Oncology Center, Johns Hopkins Hospital [S. H. K., M. M., R. J., J. H. S.], and Department of Pharmacology, Johns Hopkins University School of Medicine [S. H. K., J. H. S.], Baltimore, Maryland 21205

The lamins, an intranuclear class of intermediate filament proteins, are major structural proteins of the nuclear envelope. In the present study, the three abundant mammalian lamins (lamins A, B, and C) were observed to be present in roughly equivalent amounts in the Calu-1, Calu-3, H157, and SK-MES-1 non-small cell lung cancer lines. In the small cell lung cancer lines OH-1, OH-3, NCI-H82, NCI-H209, and NCI-H249, levels of lamin B were similar to those observed in the non-small cell lines, but the levels of lamins A and C were diminished by 80%. The relationship between lung cancer phenotype and lamin expression was explored further in the NCI-H249 small cell line. Introduction of the v-ras^H oncogene into this line gives rise to a cell line (NCI-H249ras^H) with many features of large cell carcinoma of the lung (Falco, J. P., Baylin, S. B., Lupu, R., et al. J. Clin. Invest., 85: 1740–1745, 1990). Concomitant with the v-ras^H-induced change in phenotype, a > 10-fold increase in the amounts of lamins A and C was observed. Levels of the cytoplasmic intermediate filament protein vimentin also increased. In contrast, levels of a variety of nonlamin nuclear polypeptides including topoisomerase I, topoisomerase II, poly(ADP-ribose) polymerase, and the nucleolar protein B23/nucleophosmin did not change. Comparison of polyadenylated RNA from NCI-H249 and NCI-H249ras^H cells on Northern blots revealed similar levels of the mRNA for lamin B but higher levels of the mRNAs for lamins A and C in the v-ras^H-expressing cell line. These observations provide evidence for differences in nuclear envelope structure in histologically different neoplastic cells derived from the same epithelial cell system and suggest that differences in lamina structure result from phenotype-specific differences in lamin gene expression.
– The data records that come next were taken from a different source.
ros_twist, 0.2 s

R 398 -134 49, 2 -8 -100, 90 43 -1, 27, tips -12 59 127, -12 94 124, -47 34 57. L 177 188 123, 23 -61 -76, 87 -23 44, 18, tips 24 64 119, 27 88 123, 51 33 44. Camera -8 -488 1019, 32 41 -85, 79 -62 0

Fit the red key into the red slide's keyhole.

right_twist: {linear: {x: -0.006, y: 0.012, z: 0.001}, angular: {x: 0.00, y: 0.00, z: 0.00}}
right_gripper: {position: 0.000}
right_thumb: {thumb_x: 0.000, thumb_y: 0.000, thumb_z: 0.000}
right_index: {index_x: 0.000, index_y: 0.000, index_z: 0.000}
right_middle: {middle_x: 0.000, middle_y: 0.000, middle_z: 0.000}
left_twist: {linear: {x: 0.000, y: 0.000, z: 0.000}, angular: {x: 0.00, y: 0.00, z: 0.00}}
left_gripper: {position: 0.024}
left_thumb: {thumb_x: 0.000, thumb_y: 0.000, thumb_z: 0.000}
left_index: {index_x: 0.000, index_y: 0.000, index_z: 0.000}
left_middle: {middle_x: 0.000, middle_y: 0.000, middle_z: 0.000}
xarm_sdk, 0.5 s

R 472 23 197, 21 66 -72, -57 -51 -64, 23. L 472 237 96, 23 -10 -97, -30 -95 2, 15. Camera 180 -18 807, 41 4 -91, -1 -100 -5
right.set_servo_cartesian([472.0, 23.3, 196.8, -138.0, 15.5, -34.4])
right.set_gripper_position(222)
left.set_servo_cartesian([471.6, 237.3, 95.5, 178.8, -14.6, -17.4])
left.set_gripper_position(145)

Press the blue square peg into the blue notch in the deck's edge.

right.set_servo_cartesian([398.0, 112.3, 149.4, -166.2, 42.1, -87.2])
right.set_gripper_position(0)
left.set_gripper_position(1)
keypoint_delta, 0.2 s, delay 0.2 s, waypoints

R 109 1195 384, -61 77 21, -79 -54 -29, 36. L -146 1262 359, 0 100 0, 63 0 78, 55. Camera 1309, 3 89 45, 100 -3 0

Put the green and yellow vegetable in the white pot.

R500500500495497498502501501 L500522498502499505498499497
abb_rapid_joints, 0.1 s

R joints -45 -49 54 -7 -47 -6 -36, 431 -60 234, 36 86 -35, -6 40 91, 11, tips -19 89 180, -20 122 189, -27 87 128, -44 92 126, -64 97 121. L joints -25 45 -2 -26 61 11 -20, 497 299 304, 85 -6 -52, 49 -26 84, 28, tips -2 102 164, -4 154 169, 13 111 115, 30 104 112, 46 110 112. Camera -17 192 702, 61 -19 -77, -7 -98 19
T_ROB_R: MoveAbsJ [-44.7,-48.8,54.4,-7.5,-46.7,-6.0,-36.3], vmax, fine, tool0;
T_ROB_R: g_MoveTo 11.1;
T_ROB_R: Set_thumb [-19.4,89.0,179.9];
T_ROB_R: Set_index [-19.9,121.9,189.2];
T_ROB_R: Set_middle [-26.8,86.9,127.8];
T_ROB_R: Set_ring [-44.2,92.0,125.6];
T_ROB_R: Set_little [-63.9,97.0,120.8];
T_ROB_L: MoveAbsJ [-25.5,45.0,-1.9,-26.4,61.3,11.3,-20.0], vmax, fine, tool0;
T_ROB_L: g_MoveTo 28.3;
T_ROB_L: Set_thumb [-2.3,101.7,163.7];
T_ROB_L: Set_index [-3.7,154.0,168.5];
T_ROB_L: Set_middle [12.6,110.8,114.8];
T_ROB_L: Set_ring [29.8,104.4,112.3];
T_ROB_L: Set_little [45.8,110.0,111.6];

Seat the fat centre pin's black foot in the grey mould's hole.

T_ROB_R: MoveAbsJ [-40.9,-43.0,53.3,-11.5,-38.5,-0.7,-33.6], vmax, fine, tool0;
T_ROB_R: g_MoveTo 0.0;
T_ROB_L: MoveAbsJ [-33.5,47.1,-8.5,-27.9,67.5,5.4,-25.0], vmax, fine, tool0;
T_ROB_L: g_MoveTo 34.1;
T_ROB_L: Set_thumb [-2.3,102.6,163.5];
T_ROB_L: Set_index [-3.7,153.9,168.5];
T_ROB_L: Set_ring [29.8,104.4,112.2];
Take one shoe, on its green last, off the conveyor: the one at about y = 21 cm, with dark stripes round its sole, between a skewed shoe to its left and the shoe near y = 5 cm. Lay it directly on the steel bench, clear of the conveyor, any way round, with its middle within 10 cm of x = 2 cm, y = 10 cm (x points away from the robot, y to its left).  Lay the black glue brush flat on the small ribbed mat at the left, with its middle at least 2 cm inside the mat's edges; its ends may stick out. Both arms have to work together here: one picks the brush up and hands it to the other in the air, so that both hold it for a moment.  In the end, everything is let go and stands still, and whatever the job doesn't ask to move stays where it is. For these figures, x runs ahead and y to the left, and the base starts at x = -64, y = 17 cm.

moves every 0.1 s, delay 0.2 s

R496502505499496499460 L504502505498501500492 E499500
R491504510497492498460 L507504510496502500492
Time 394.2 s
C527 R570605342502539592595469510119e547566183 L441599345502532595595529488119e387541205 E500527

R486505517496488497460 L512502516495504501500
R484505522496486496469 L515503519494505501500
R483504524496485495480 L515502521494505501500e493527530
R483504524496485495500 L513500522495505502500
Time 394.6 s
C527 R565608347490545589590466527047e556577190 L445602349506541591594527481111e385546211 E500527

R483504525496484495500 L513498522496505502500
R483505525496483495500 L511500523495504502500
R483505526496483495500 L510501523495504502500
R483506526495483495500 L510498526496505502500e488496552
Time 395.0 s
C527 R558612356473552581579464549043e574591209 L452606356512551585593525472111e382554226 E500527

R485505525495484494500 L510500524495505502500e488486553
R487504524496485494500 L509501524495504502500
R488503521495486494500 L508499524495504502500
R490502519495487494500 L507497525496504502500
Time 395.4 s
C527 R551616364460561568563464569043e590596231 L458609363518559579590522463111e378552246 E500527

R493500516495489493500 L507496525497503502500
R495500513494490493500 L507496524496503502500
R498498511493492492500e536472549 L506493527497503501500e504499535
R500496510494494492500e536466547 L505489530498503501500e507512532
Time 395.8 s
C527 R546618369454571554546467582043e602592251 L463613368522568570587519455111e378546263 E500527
¹ These studies were supported in part by grants from the W. W. Smith Charitable Trust, the NIH (CA 06973, CA 08207), the Andrew Mellon Foundation, the American Cancer Society (Maryland Division), and an American Society of Clinical Oncology Young Investigator Award (to M. M.).

² To whom requests for reprints should be addressed, at Oncology 1–127, Johns Hopkins Hospital, 600 N. Wolfe Street, Blatimore, MD 21205.

Received 8/ 7/90. Accepted 10/25/90.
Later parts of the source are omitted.